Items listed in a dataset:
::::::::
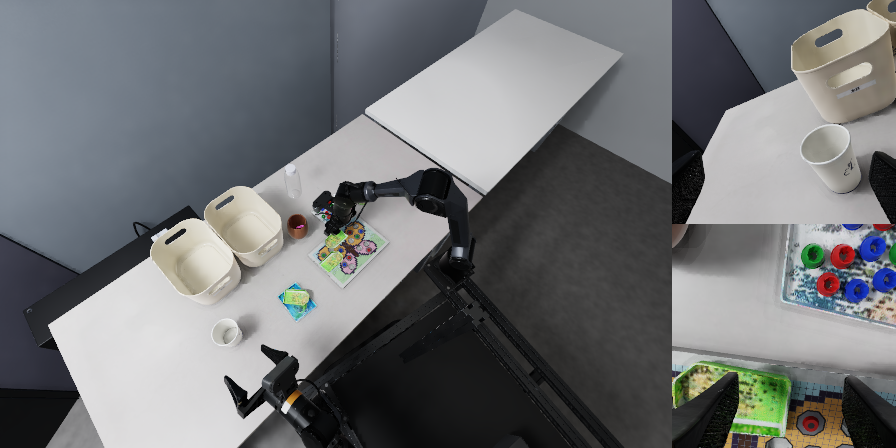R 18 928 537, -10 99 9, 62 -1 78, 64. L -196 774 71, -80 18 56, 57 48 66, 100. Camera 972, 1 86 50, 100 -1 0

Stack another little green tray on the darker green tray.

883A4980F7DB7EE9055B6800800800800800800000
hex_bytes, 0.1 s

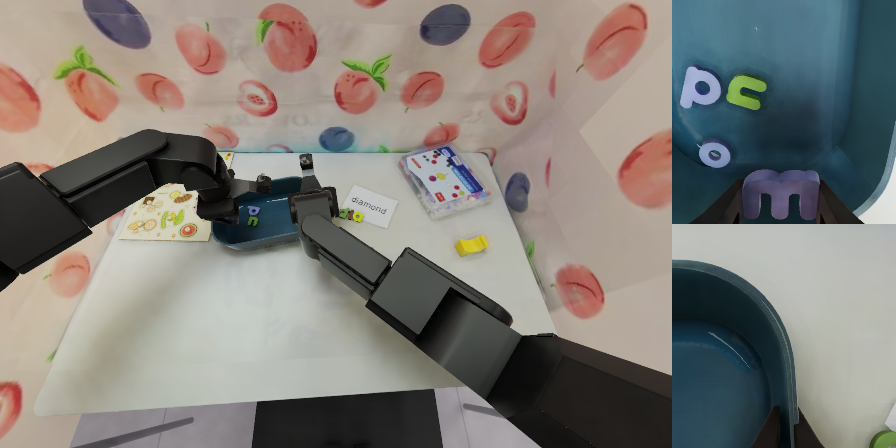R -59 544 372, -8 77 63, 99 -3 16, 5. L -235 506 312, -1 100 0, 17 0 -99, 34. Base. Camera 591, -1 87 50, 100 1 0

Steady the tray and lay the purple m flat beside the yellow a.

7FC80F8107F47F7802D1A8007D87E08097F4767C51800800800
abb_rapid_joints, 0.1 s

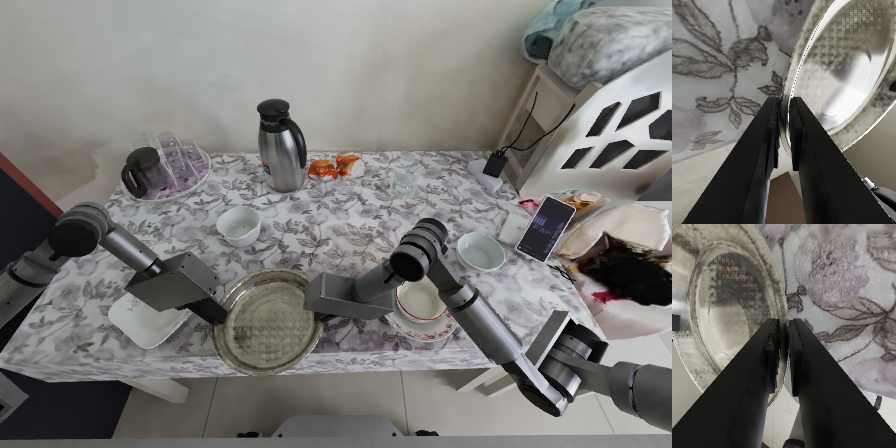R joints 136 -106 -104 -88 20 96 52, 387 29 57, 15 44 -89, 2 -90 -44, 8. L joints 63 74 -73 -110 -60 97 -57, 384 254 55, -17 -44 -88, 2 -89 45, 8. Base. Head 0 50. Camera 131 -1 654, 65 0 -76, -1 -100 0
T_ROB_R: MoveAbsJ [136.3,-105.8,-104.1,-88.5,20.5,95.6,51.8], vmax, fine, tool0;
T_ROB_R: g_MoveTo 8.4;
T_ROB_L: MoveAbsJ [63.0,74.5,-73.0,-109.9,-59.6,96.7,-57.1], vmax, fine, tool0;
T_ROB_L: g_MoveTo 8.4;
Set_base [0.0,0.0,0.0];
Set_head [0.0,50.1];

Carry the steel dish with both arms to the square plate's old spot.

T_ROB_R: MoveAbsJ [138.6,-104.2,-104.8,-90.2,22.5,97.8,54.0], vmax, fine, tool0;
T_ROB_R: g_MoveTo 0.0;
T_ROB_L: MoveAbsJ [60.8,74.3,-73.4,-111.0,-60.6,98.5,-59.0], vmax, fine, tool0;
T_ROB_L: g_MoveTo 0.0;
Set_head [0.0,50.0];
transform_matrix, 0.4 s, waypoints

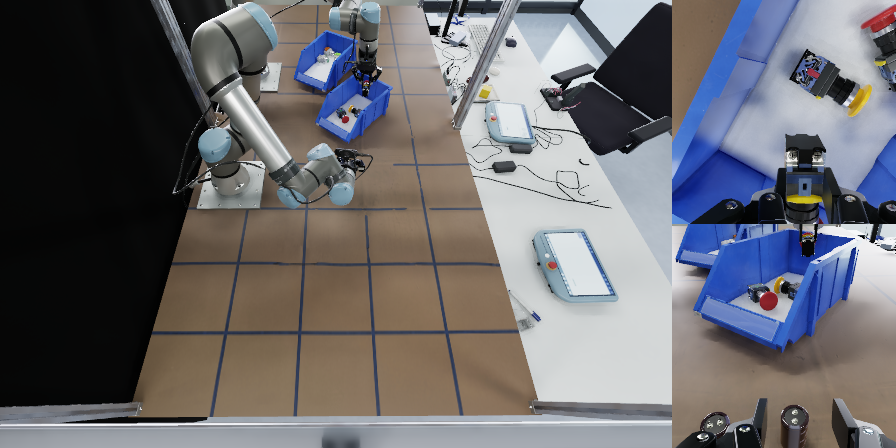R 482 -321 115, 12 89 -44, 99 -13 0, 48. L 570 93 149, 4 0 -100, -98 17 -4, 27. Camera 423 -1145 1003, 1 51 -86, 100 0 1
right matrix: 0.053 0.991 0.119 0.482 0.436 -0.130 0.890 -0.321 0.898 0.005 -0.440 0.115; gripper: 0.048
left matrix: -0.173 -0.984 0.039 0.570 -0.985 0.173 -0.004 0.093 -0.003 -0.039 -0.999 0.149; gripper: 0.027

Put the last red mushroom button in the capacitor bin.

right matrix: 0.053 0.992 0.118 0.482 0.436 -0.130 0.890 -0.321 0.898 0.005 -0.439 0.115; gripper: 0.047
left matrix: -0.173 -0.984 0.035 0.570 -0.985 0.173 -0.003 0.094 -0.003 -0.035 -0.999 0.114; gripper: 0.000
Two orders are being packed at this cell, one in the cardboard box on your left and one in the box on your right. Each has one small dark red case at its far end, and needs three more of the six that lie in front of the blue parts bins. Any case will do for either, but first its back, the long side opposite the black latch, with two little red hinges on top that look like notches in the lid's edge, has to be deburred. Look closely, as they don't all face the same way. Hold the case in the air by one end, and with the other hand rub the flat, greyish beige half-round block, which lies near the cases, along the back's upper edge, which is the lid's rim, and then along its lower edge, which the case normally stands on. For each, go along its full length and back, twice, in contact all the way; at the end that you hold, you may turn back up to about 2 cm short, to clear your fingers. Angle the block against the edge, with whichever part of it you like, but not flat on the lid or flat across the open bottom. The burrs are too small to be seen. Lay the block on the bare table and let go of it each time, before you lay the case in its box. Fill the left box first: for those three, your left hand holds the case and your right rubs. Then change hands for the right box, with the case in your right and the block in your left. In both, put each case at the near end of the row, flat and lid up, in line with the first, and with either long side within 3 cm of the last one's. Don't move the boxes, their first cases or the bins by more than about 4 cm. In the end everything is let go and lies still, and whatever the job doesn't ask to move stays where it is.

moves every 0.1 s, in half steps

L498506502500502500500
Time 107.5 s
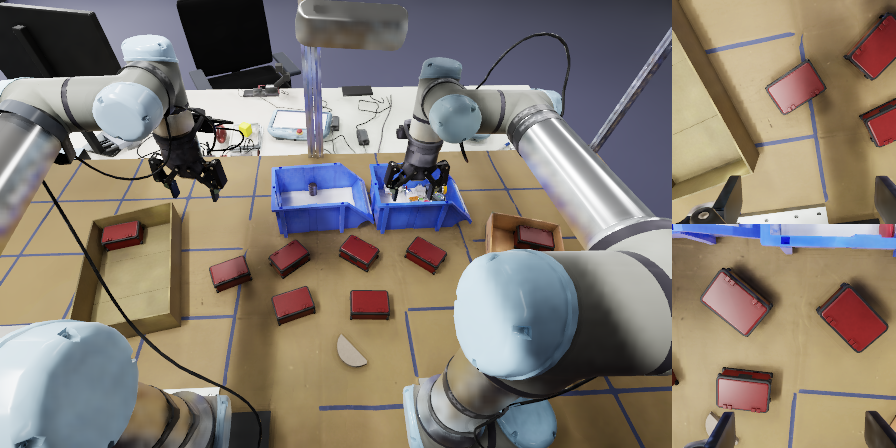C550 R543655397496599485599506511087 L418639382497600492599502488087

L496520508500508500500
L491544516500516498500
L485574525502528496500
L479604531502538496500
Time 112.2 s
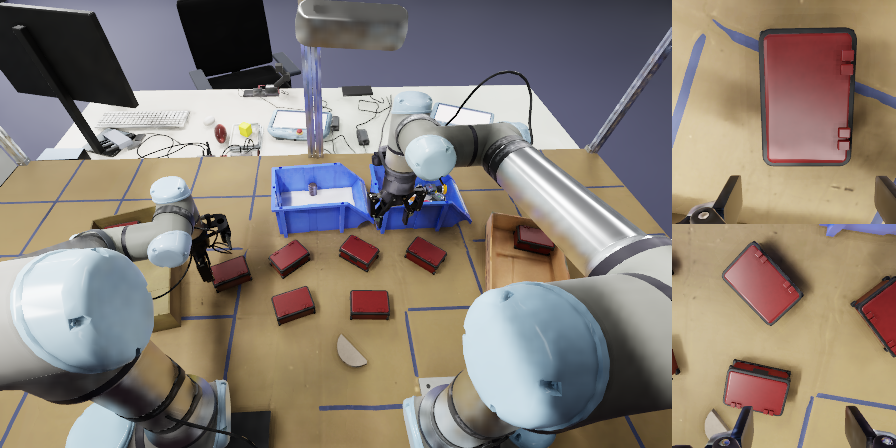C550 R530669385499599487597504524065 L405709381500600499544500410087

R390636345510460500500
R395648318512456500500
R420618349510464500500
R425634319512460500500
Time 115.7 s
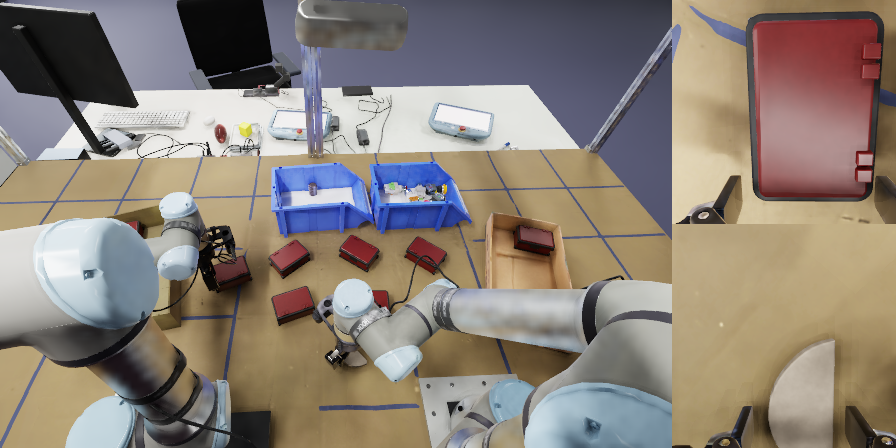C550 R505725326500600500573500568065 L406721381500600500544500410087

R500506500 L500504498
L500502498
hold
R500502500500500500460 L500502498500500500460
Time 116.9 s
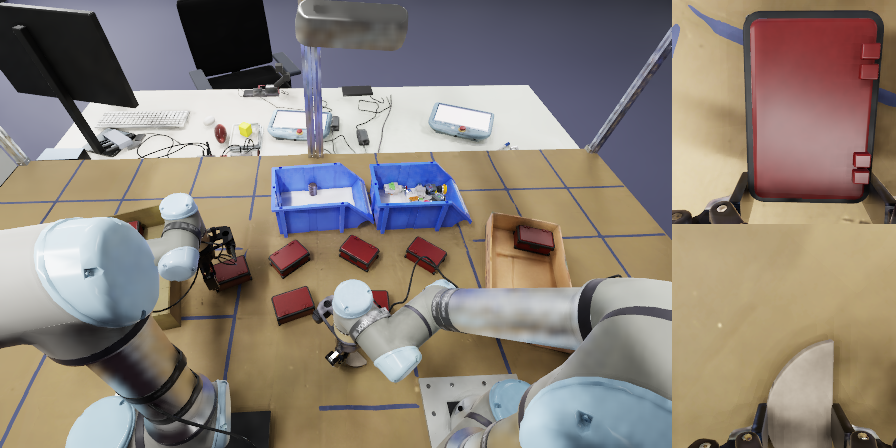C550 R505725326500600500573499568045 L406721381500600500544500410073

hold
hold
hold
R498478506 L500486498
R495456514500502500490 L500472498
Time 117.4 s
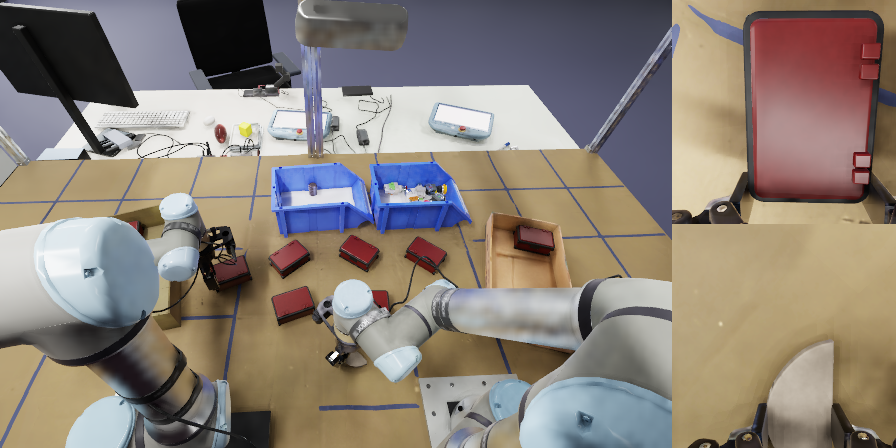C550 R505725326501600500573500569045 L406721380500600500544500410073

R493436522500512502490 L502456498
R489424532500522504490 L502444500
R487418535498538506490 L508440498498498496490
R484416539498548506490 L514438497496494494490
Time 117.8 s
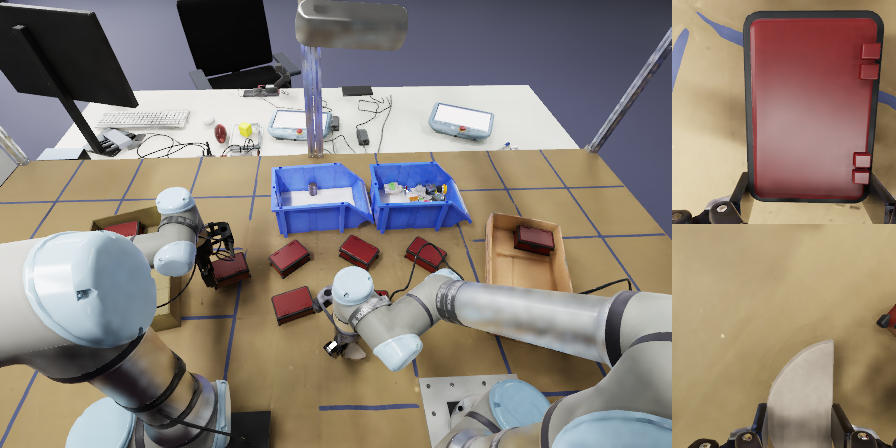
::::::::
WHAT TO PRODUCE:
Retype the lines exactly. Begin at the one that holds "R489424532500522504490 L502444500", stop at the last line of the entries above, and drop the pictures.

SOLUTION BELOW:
R489424532500522504490 L502444500
R487418535498538506490 L508440498498498496490
R484416539498548506490 L514438497496494494490
Time 117.8 s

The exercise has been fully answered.